Wellesley College has its share of folklore, including a collection of ghost stories and legends about almost every building on campus. A popular LiveJournal post, which details several of the most common Wellesley legends, actively feeds the interest in ghost stories. Among the most prominent are the stories of the suicide suites, the Beebe ghost and the lake walk proposal.
Dulce Gonzalez ’16, house president of Beebe, described the story of the Beebe ghost.
“There was a [Beebe] sixth floor with a trap door that lead to it. The house president lived there and started acting erratically. She apparently committed suicide in that room, but evidence later suggested that she had been abducted,” Gonzalez said.
LiveJournal sources further claim that the student was taken or possessed by a woman in black. One post stated that “one night her friends heard something, and they got worried so they ran upstairs to check on her, and she was gone — disappeared forever. But on her desk there was note which read ‘The woman in black from one one will come again. Run, run.’”
Gonzalez herself has never seen the ghost, but she has not ruled out the possibility.
“I’ve never experienced anything, but first and second floor tenants have said that their rooms could be haunted. I do believe [in ghosts], but living on the fifth floor, I prefer to think that this one doesn’t exist,” Gonzalez said.
There is indeed a trap door on the fifth floor of Beebe, but Gonzalez still isn’t convinced. “I just think that’s how people get to the roof,” she said.
One of the more popular Wellesley legends is that of the “suicide suites,” the name given to a series of underground rooms in Tower, accessible only through the tunnels. Maggie Calmer ’18, a resident assistant in Cazenove, tried to explore the suicide suites her first year.
“We went through a weird hallway with graffiti all over it and eventually we came to a staircase, where, at the top, there was a weird green door. We tried to open it, but it was locked,” Calmer said.
The backstory that Calmer was given matched the strange aura of the place.
“I’ve heard that in every group of girls that lived there, at least one would commit suicide every year. Apparently, one year, a girl went crazy and tried to kill someone else. The rooms housed custodial staff for a while but eventually were shut off. People would explore the rooms and report that furniture was being moved,” Calmer said.
LiveJournal claims that a student was driven mad after her mother started to summon spirits that followed her to Wellesley. She eventually attempted to kill someone else living in the suites. According to the post, “No one wanted to live in that hallway after that because the memories were too traumatic. The hallway was sealed off and all the doors locked.”
Calmer does not believe in ghosts, but that does not prevent her from seeing truth in the story of the suicide suites.
“I’m sure it’s true that a lot of girls committed suicide there. [The tunnels] were dark, gross and decrepit. Something was making those girls go crazy. It could have been a domino effect,” she said.
Olivia Lafferty ’18 believes in spirits and claims to have seen them on Wellesley’s campus. A resident of the quad for two years, she believes that both her first and second year rooms have been visited by shades.
“I’ve seen a shade who would come to my window all throughout October. There was also a woman with a Victorian bun who would sit at my desk. She seemed like someone who was studying. Sometimes they like to play jokes. I thought my roommate was waving at me from our room in the quad and when I came up, no one was here,” she said.
She does not know if any of these shades are connected to a specific haunting in Wellesley’s mythology, but she has reason to think that they are not.
“I think hauntings are referring to vengeful stories. I haven’t encountered those, but I think that spirits are more frequent here that people think. The benign ones are around. Everywhere I go there’s something, but they’re not really that scary,” Lafferty said.
The jury is still out on the truth behind Wellesley legends, though they certainly comprise an important part of the college’s culture. Lafferty does not necessarily believe in the legends, but she does not see the harm in them.
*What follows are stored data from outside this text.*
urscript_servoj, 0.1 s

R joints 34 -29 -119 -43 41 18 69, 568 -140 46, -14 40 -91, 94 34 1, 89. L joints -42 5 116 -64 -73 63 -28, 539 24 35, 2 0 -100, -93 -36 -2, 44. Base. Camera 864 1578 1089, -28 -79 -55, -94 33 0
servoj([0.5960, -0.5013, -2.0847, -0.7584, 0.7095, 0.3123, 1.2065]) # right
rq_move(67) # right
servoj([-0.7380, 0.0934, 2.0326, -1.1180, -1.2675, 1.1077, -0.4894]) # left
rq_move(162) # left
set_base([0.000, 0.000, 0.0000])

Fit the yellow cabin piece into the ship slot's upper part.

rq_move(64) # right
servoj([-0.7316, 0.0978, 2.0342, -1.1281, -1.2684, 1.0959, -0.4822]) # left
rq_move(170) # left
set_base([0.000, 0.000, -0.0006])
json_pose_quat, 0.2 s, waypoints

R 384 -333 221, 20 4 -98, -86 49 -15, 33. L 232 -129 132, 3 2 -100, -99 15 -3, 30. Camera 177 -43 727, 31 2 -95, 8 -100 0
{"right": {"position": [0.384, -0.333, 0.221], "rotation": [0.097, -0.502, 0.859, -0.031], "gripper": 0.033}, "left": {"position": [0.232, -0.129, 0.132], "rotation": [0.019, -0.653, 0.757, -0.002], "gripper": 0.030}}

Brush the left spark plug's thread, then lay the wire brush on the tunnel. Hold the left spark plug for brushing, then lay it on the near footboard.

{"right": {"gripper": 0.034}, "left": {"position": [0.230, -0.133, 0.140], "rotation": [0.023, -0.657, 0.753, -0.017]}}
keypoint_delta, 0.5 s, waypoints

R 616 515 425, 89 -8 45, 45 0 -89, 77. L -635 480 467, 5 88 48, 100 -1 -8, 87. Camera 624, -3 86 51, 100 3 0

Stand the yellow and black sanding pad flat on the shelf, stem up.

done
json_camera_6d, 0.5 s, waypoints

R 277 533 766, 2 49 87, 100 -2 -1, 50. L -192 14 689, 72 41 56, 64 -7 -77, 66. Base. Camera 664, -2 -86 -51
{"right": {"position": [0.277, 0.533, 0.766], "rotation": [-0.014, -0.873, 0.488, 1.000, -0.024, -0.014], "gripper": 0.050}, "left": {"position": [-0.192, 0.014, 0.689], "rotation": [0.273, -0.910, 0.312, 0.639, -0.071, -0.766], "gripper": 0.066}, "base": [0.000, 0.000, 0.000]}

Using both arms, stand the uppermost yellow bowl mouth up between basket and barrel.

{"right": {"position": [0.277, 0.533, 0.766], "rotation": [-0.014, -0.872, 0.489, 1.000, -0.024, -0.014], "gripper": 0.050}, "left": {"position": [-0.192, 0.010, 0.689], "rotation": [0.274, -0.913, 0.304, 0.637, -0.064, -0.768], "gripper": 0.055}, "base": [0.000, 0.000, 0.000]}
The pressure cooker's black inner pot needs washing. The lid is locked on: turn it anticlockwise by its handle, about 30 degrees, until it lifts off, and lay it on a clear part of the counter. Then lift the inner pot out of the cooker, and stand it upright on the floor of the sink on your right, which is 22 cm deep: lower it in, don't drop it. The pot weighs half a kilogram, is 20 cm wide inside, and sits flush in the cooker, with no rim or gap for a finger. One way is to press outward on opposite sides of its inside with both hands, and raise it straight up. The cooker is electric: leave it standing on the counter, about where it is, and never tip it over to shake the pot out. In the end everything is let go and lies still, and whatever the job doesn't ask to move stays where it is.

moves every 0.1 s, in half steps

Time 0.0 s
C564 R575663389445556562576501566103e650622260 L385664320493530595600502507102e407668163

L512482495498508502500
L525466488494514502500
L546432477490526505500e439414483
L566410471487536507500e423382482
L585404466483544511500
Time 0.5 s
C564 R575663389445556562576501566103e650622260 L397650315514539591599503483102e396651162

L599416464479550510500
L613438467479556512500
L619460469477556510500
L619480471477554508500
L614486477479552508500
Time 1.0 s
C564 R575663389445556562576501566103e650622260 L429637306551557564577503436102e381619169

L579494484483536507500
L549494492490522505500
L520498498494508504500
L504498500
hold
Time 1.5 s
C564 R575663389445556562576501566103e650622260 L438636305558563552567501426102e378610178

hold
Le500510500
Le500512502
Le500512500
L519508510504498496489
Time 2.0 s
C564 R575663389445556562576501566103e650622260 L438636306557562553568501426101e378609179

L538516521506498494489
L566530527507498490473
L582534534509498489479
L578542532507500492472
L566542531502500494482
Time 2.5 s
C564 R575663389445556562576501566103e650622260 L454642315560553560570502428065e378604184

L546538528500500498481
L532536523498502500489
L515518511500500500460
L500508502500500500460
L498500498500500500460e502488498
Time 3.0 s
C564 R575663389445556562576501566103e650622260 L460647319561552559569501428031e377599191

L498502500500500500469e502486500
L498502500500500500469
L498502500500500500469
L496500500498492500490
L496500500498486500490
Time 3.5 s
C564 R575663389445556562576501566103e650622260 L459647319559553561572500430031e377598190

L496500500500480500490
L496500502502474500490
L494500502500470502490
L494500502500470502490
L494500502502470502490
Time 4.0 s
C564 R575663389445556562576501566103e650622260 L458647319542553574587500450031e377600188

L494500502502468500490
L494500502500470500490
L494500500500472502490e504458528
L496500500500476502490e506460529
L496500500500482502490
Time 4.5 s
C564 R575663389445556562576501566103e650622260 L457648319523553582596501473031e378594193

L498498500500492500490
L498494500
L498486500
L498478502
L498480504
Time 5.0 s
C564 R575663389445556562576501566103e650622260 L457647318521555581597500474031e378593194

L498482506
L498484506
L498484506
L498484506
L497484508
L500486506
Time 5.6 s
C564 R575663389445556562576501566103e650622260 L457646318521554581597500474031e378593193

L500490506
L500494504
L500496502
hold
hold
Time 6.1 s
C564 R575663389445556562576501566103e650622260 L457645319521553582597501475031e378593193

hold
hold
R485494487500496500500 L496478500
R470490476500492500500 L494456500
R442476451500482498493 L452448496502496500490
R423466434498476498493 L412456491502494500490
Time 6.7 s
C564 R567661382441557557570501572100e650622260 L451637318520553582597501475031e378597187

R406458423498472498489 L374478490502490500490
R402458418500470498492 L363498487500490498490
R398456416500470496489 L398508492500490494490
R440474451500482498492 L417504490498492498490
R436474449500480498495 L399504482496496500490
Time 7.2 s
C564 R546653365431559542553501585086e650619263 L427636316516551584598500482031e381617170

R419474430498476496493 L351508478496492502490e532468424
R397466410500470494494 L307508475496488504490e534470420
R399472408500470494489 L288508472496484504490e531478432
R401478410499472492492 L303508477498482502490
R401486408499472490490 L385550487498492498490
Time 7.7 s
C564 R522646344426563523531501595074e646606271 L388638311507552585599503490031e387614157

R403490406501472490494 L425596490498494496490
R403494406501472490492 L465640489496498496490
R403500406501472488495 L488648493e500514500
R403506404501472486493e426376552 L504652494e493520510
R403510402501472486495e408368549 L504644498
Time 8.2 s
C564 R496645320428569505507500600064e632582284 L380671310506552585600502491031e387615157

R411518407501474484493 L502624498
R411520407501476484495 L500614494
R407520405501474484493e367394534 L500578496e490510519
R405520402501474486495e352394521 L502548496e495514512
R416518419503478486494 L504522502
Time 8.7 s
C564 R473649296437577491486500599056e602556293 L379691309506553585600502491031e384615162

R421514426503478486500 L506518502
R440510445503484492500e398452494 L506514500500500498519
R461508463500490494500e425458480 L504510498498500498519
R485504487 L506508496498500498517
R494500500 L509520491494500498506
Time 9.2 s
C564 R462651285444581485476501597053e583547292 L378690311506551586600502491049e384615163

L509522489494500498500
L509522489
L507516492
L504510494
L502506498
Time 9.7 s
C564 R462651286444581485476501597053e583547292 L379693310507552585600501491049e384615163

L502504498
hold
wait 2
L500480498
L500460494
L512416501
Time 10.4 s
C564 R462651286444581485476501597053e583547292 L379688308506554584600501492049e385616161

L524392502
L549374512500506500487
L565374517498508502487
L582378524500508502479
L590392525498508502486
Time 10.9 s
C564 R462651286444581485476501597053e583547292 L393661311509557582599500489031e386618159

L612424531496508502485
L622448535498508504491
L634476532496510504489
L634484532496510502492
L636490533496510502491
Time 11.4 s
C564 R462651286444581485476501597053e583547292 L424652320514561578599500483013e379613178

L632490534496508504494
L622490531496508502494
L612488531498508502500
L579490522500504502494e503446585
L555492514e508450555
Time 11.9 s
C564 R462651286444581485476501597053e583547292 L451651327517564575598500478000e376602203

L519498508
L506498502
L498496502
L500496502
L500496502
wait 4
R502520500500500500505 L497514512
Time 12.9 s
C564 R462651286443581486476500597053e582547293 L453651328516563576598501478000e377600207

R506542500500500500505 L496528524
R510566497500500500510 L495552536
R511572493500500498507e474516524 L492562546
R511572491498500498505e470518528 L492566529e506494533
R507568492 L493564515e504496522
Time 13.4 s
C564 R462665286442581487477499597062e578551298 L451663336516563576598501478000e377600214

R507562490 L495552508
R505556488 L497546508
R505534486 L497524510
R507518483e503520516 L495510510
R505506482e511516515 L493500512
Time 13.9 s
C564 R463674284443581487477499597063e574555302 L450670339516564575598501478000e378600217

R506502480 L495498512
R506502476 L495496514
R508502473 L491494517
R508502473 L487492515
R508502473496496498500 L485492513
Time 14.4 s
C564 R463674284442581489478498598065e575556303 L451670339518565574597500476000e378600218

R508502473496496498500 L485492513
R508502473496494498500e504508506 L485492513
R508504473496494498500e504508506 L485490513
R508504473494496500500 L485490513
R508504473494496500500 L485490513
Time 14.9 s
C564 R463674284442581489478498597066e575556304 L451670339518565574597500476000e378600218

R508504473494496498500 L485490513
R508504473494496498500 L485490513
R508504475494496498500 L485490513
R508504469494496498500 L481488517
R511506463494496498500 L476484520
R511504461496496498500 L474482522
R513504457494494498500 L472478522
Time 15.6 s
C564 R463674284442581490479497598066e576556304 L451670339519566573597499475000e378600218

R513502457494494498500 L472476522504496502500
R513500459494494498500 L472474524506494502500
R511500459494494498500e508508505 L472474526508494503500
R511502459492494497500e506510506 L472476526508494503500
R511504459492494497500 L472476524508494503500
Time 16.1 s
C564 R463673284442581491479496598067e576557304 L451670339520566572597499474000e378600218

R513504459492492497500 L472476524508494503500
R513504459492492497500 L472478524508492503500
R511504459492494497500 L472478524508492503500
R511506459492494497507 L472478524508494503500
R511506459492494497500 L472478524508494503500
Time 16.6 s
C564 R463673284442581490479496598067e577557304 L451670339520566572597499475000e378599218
“I think [ghost stories] are a way to get our kicks in an isolated area. I think it’s fun and benign, as long as we don’t disturb anything,” she said.
Other students’ sentiments echo Lafferty’s.
“I think that Wellesley legends are really fun and cool. I like how my older friends passed the story on to me when I was a first year. It’s like a humorous legacy,” Calmer said.
Gonzalez agreed, saying “I think ghost stories give the college character. It just makes it a little more cool; it makes it seem like the history of Wellesley is a little more with us.”
Jenn Harris ’19 added a lighter spin to the story. Her aunt and cousin, both Wellesley alumnae, told her the legend of Lake Waban.
“I think that [the legends] are really fun. It’s one of the cool things about going to Wellesley,” she said. “So apparently if you walk with your significant other around the lake three times, they have to propose or you can throw them in. My aunt told me that in her junior year, her boyfriend convinced her to take the walk around the lake, and when it started raining, they went back to her dorm in Severance, and he proposed. They’re still married to this day,” Harris said.